What are your hopes and dreams for your children?

My biggest hope for my children is that they grow up to make this world a better place.  I want them to be positive contributors to our society.  We hope to raise them in a way that calls out their full potential and cultivates their God-given gifts.  

This is always my favorite question to ask moms because I feel like we are all in this together and sometimes, you just need to laugh. What is the funniest moment you’ve had recently as a mother?

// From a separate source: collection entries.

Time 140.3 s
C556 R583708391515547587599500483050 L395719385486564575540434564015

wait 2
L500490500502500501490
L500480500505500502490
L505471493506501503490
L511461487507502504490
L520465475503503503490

Being a twin mom and mom of three is the most chaotic thing I’ve ever been a part of.  Twin 13 month olds are so messy.  Sometimes it is hard to clean the mess up right away.  After the boys eat (throwing most of it on the splat mat) we usually move right on to the next activity.  There have been several times I’ve gone to the kitchen to clean something and I noticed they went back to the mat and are eating off the floor.  Sometimes I just ride the wave of chaos and let them keep eating their second lunch.

A few final thoughts…

Celebrating our twins' first birthday was such a sweet moment for us after the heartache it took to get them and I’m so glad we have it all in pictures to remember. We will cherish them forever.  

Y’all, if you could have been a fly on the wall during this smash. Finn was all about his cake. He was quiet and content. He was focused on the task at hand – making sure he got every part of his cake. Larson, on the other hand, was the life of the party. Eating cake? Nah! Making everyone laugh by turning his cake into a slip and slide? Heck yeah!